Dann sind wir im Arbeitszimmer angekommen. Auch hier Bücherregale an allen Wänden, direkt an der Tür der Schreibtisch, ganz hinten vor der Regalwand ein großer Tisch mit vielen Sitzgelegenheiten. Im Regal steht eine wieder und wieder gelesene Werkausgabe von Karl Kraus’ Zeitschrift Die Fackel, versehen mit unendlich vielen Merkzetteln, aus der Martin Schlosser schon seit geraumer Zeit auch in den Romanen zitiert und die man durchaus als Henschels moralischen Kompass bezeichnen kann.

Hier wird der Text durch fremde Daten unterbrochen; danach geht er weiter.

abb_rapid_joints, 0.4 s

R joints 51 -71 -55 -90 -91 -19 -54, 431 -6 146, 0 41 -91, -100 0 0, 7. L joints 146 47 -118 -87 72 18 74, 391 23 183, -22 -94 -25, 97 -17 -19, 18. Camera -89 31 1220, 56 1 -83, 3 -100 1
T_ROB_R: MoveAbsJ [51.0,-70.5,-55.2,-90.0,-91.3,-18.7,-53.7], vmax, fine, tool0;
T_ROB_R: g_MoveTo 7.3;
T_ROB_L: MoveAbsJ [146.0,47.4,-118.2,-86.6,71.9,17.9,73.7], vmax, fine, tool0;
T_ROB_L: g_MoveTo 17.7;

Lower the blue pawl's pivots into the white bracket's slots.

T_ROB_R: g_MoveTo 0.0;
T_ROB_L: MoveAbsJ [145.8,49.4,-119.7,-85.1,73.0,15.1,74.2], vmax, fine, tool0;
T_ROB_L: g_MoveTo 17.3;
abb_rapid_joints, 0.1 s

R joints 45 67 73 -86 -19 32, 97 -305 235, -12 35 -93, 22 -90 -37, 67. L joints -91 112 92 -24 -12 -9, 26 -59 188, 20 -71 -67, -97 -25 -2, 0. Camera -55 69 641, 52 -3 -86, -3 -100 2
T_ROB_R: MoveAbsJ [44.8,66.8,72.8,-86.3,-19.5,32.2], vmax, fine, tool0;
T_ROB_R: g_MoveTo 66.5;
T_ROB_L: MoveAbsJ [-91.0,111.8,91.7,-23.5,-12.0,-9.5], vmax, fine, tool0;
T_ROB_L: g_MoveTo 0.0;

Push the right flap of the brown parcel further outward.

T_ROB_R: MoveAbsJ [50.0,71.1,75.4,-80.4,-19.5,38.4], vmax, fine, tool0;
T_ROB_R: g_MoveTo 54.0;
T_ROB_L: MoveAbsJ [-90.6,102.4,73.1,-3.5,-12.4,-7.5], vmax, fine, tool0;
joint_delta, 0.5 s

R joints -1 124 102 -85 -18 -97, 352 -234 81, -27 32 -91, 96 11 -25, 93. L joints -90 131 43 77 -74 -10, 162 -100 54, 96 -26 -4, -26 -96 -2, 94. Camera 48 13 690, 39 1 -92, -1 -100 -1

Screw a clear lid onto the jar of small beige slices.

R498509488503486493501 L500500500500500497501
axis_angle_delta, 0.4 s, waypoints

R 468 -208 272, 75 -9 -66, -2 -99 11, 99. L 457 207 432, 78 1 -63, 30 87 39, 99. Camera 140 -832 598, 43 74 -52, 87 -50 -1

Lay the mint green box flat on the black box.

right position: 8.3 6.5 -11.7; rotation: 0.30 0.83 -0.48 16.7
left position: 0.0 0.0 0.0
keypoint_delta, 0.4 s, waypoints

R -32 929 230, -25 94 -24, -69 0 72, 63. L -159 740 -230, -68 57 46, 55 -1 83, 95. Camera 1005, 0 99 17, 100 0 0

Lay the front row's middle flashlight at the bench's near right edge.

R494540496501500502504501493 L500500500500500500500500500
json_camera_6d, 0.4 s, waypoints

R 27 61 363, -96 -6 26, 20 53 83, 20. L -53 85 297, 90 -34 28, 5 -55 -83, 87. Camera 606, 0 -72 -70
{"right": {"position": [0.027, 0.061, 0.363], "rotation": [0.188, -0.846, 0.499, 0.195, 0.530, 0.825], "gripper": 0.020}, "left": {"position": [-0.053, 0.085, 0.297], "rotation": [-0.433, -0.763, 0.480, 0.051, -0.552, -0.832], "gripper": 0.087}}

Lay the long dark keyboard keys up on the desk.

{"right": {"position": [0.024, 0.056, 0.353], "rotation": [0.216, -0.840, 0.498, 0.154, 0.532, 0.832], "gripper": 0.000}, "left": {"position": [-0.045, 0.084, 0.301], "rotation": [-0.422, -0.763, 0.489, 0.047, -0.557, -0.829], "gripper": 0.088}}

Während ich einen Roman schreibe“, sagt Henschel, „bereite ich den nächsten schon vor und den übernächsten und lege ein Datengerüst an, in das ich dann systematisch meine Dinge eintrage. Dann gehe ich meine alte Post durch und das, was ich früher geschrieben habe, alte Fotoalben, politische Ereignisse. Filmstarts, Buchneuerscheinungen. Zeitungsausschnitte, die ich aufgehoben habe.“ Kein Wunder, dass man Henschels Romane als kulturhistorische Werke lesen kann. Manche Leser tun das, andere sehen in ihnen ein romantisches Projekt im Geiste Novalis’. Wieder andere, die Henschel bereits aus seinen Jahren bei der Satirezeitschrift Titanic kennen, sehen in jeder Zeile den typischen Henschel-Humor. Henschel schreibt unheimlich komisch und zugleich ernsthaft, vor allem aber mit popkulturell unterfütterter Unbekümmertheit. Für jeden Liebeskummer, jede Trauer, jede sexuelle Erfüllung gibt es ganz unprätentiös mindestens einen Zweizeiler von Bob Dylan, Leonard Cohen oder einem der anderen musikalischen Hausgötter des Schriftstellers. „Ich mache Martin Schlosser nicht klüger, als ich selber damals war“, antwortet Henschel auf die Frage nach der Unbekümmertheit seines Protagonisten. „Ich versuche, so gut es geht, zu regredieren auf den Stand von damals, und das macht selbst bei den scheußlichsten Dingen oft wirklich viel Vergnügen.“

Dass es mit der Unbedarftheit bald vorbei sein könnte, sieht Henschel nicht. „Pleiten, Pech und Pannen wird es auch weiterhin für Martin Schlosser geben, das kann ich versprechen.“ Auch dann, wenn die nächste Freundin im 2018 folgenden „Dorfroman“ Kathrin Passig heißen wird und sie bereits die Erlaubnis erteilt hat, aus allen Briefen zu zitieren. „Es waren ungefähr 1000 Seiten Langeweile in Meppen, jetzt ist es das Leben in der jeverländischen Provinz, am Ende 1991 zieht Martin nach Berlin und lernt Wiglaf Droste kennen und Max Goldt, er lernt Eugen Egner kennen, das ist natürlich eine ganz neue Welt. Es macht mir jetzt immer mehr Spaß, Bücher zu schreiben.“ Die Kollegen seien schon gespannt, fügt Henschel hinzu. Die Leser aber auch.